In the independent school market, Erland is currently delivering a field house at Middlesex School in Concord, emblematic of the academic sector relationships which McDonald says are built on trust and transparency.

This kind of investment in the community also underpins the Erland Foundation, now in its tenth year of service under the leadership of Steve Craft, Chris Landry, Nicole Harrison, Chris McHugh, Melissa Craft, and Bernadette Flaherty. The Foundation has evolved from a charitable giving vehicle into a broader platform for employee volunteerism and community engagement, and has exceeded $300,000 in fundraising in the past decade, a milestone the company marks with visible pride.

A longstanding partnership with the New England Center for Children (NECC) sits at the heart of the foundation’s work. Erland’s eighth annual Strikeout Autism bowling event brought together NECC staff, students, families, employees, and trade partners in February. And more recently, Erland staff participated in NECC’s annual 5K, giving up personal weekend time to support the center’s work.

The foundation also supports housing organizations, youth membership programs, food security initiatives, educational nonprofits, and healthcare causes across Greater Boston.

Never one to stand still or lag behind, Erland’s approach to artificial intelligence mirrors its broader philosophy: measured, purpose-led, and resistant to trend-chasing. The company currently uses Voyage Control for material tracking on the Tufts site, Briq for financial automation, and Billy for insurance compliance monitoring.

“We’re not always the early adopter of whatever’s hot in the market,” McDonald says. “We’re looking for the right thing that’s going to address the issues we’re actually trying to solve.”

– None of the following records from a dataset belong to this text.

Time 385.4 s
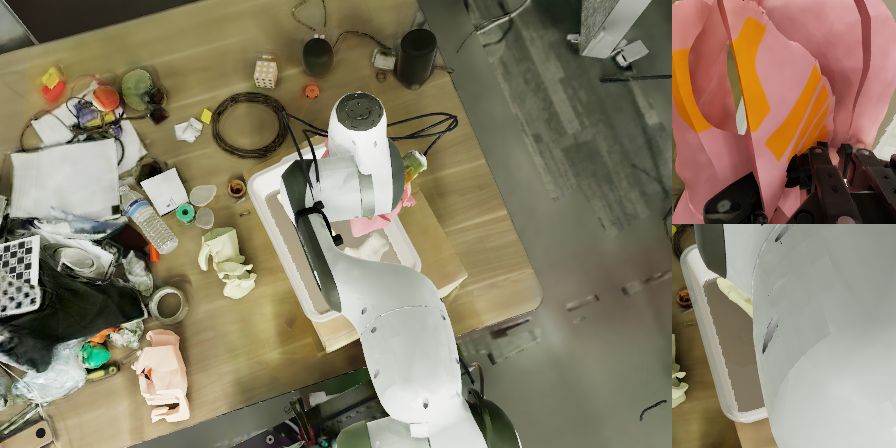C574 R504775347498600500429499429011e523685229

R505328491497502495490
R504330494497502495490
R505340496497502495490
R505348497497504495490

This caution is grounded in experience. On takeoff tools, Erland found that the time saved by automation was largely consumed by the verification process required to catch errors—missing windows on an elevation, for instance. The tools are evolving, McDonald acknowledges, but have not yet reached the point where they can be trusted without the kind of scrutiny that negates the efficiency gain.

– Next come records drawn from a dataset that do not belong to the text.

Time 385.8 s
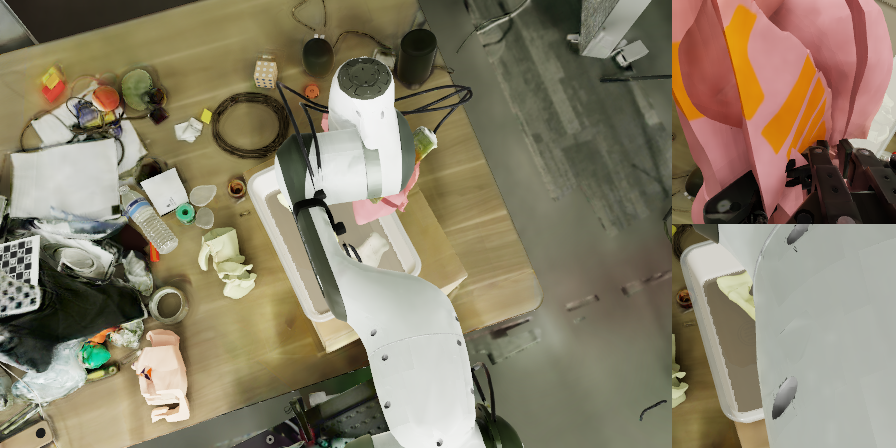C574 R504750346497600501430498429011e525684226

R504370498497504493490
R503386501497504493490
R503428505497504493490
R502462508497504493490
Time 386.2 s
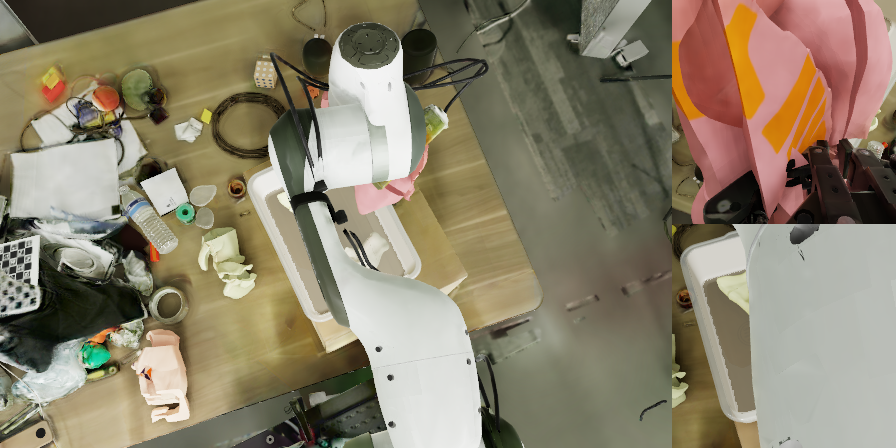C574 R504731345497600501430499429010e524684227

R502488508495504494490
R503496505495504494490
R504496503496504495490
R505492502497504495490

Erland participates in a peer group of non-competing firms from across the country, meeting twice yearly to share Best Practices and intelligence on technology adoption, AI in particular. “We want to find the right things that actually improve efficiency and provide value to our clients and our team,” McDonald says. “We also focus on AI policy, making sure people are using it responsibly and that we’re protecting not just our own information but our clients’ information.”

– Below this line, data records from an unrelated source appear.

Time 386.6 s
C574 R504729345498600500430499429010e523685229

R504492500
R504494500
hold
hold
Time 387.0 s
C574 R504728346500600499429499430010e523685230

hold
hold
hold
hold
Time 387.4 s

At the heart of Erland’s next chapter is a recently revised set of core values operating under the banner of “O.W.N. It,” which stands for One Team, Winning Results, and No Excuses. McDonald is candid about the tendency of company values to exist only on websites and in welcome packs, and Erland makes it a point to do things differently.

In the past year, the company has sent 20 percent of its employees to Team Trek. This week-long program in Arkansas is centered on personal and professional development and leadership self-awareness. It is this kind of investment in people that McDonald believes will contribute to Erland’s competitive position going forward as much as any technology platform.

“If we continue to invest in our people and do everything we can—with more of a servant leadership approach than a shape-up-or-ship-out attitude—we’re going to be more successful,” he says. “Construction is still, at its core, a people-driven industry. Pick up the phone, go to the job site, be a person. The human connection is so important.”

For a company approaching its 50th year, still headquartered in the same Northwest Park where it first broke ground, that is not nostalgia; it is strategy. And it is a winning formula that will surely stand this firm in good stead for another 50 years.